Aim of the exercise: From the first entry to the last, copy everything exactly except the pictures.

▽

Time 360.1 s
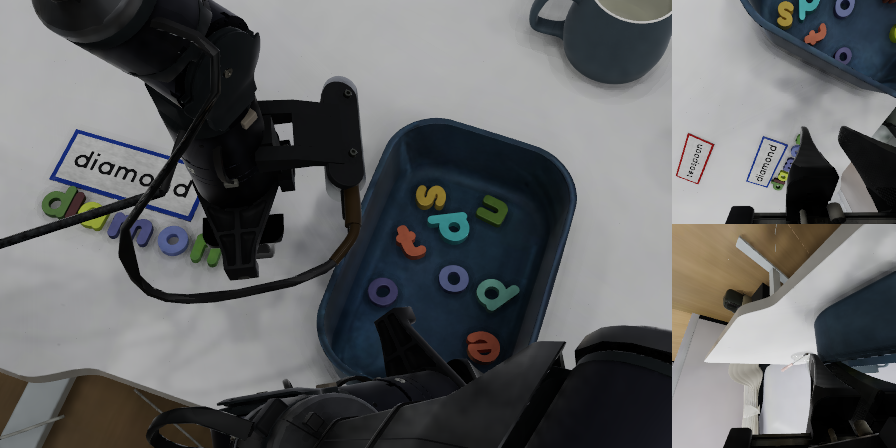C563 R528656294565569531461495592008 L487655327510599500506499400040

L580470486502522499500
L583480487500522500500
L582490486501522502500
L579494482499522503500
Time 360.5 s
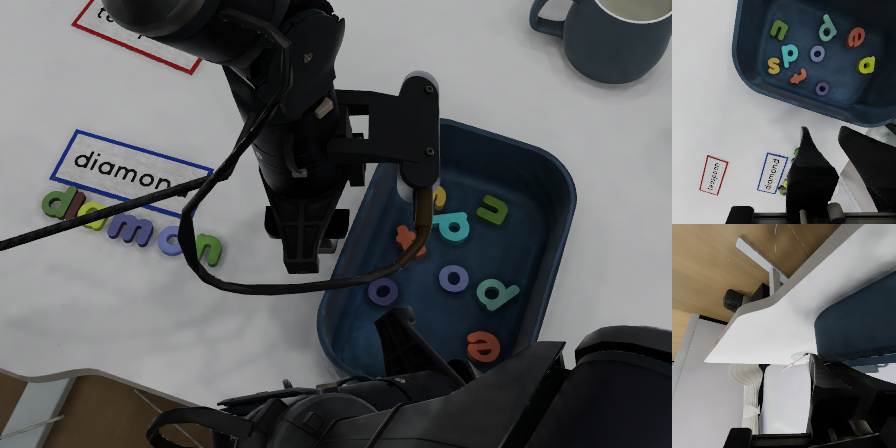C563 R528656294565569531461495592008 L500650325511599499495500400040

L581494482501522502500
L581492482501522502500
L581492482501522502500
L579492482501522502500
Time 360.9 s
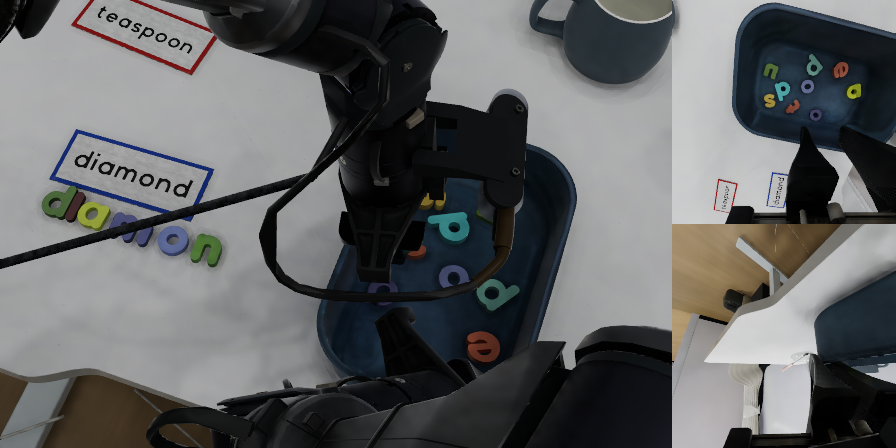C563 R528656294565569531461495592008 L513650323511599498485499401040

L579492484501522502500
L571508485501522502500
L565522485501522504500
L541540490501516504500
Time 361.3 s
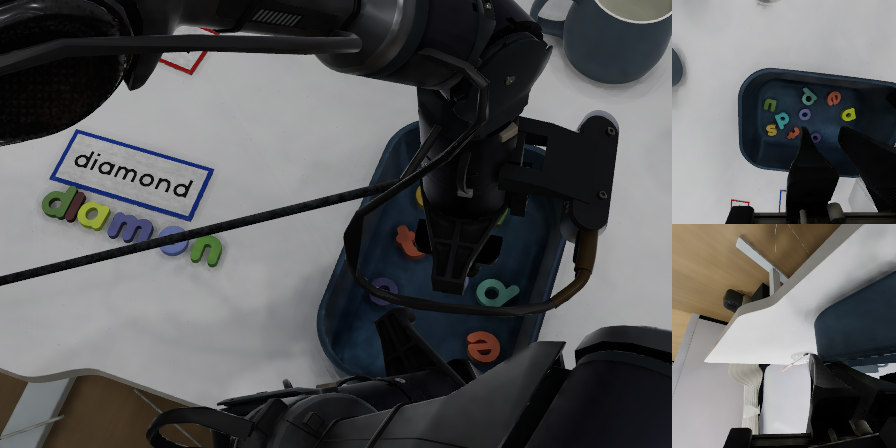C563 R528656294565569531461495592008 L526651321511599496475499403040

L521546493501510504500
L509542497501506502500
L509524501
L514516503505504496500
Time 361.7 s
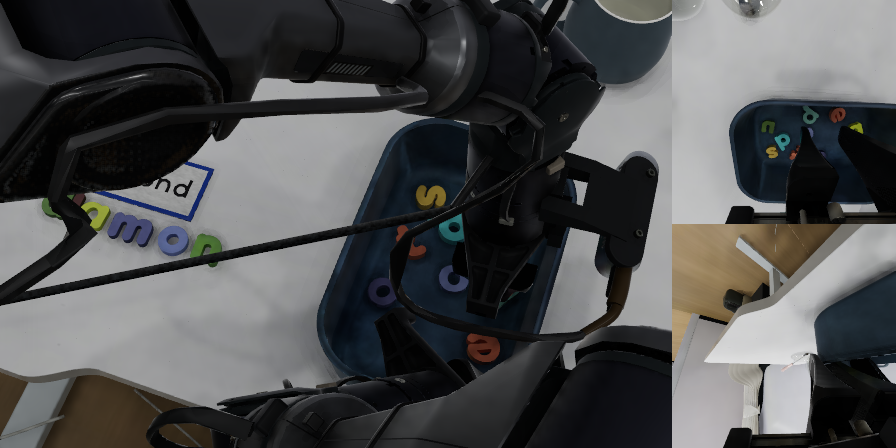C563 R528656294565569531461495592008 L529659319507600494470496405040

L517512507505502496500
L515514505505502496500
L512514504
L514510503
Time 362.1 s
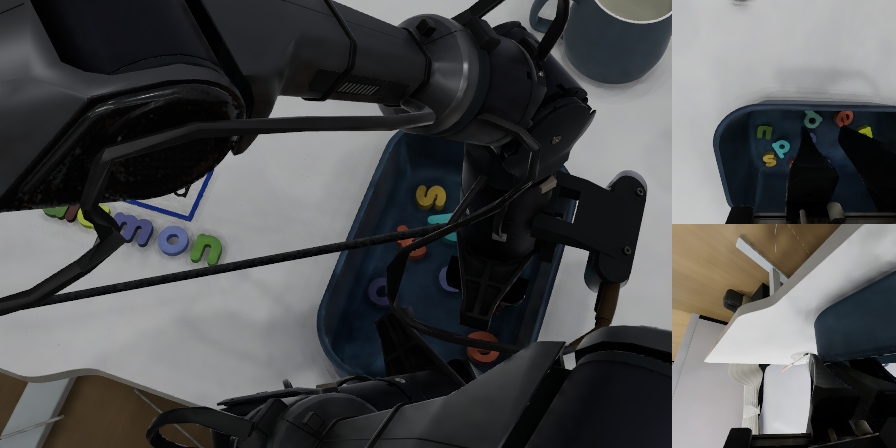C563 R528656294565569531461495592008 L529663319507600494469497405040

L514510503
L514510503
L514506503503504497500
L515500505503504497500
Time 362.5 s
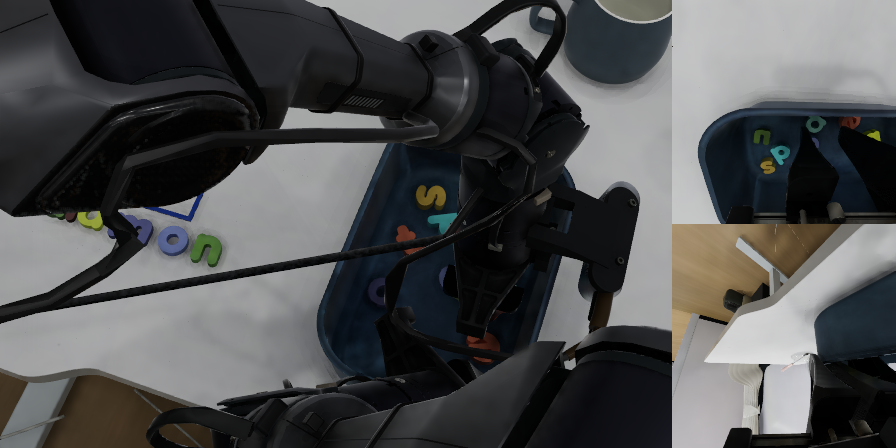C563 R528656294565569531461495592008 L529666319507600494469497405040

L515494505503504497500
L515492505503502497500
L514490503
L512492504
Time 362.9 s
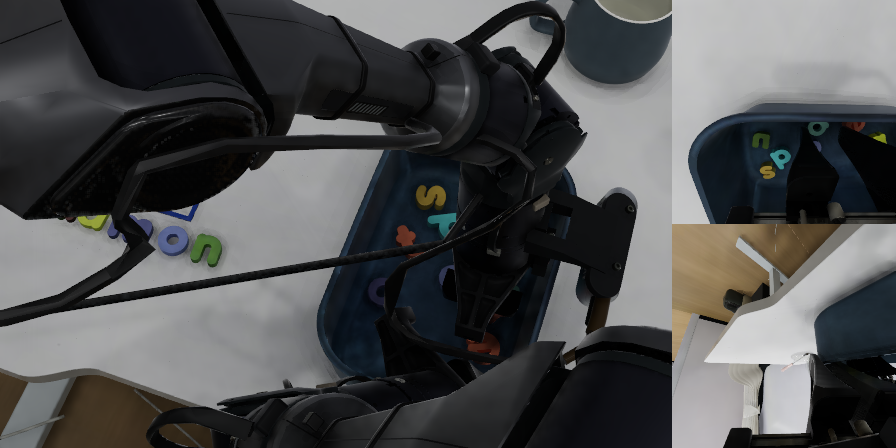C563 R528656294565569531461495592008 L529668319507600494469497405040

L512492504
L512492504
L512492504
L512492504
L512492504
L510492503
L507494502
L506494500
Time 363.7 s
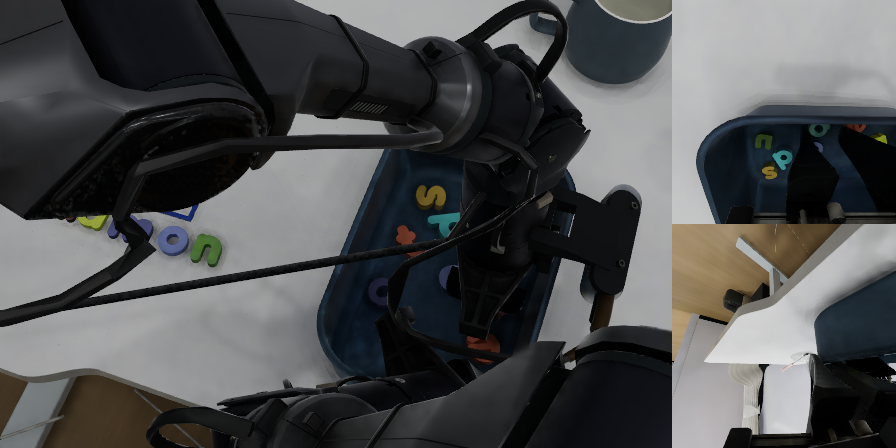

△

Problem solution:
Time 360.1 s
C563 R528656294565569531461495592008 L487655327510599500506499400040

L580470486502522499500
L583480487500522500500
L582490486501522502500
L579494482499522503500
Time 360.5 s
C563 R528656294565569531461495592008 L500650325511599499495500400040

L581494482501522502500
L581492482501522502500
L581492482501522502500
L579492482501522502500
Time 360.9 s
C563 R528656294565569531461495592008 L513650323511599498485499401040

L579492484501522502500
L571508485501522502500
L565522485501522504500
L541540490501516504500
Time 361.3 s
C563 R528656294565569531461495592008 L526651321511599496475499403040

L521546493501510504500
L509542497501506502500
L509524501
L514516503505504496500
Time 361.7 s
C563 R528656294565569531461495592008 L529659319507600494470496405040

L517512507505502496500
L515514505505502496500
L512514504
L514510503
Time 362.1 s
C563 R528656294565569531461495592008 L529663319507600494469497405040

L514510503
L514510503
L514506503503504497500
L515500505503504497500
Time 362.5 s
C563 R528656294565569531461495592008 L529666319507600494469497405040

L515494505503504497500
L515492505503502497500
L514490503
L512492504
Time 362.9 s
C563 R528656294565569531461495592008 L529668319507600494469497405040

L512492504
L512492504
L512492504
L512492504
L512492504
L510492503
L507494502
L506494500
Time 363.7 s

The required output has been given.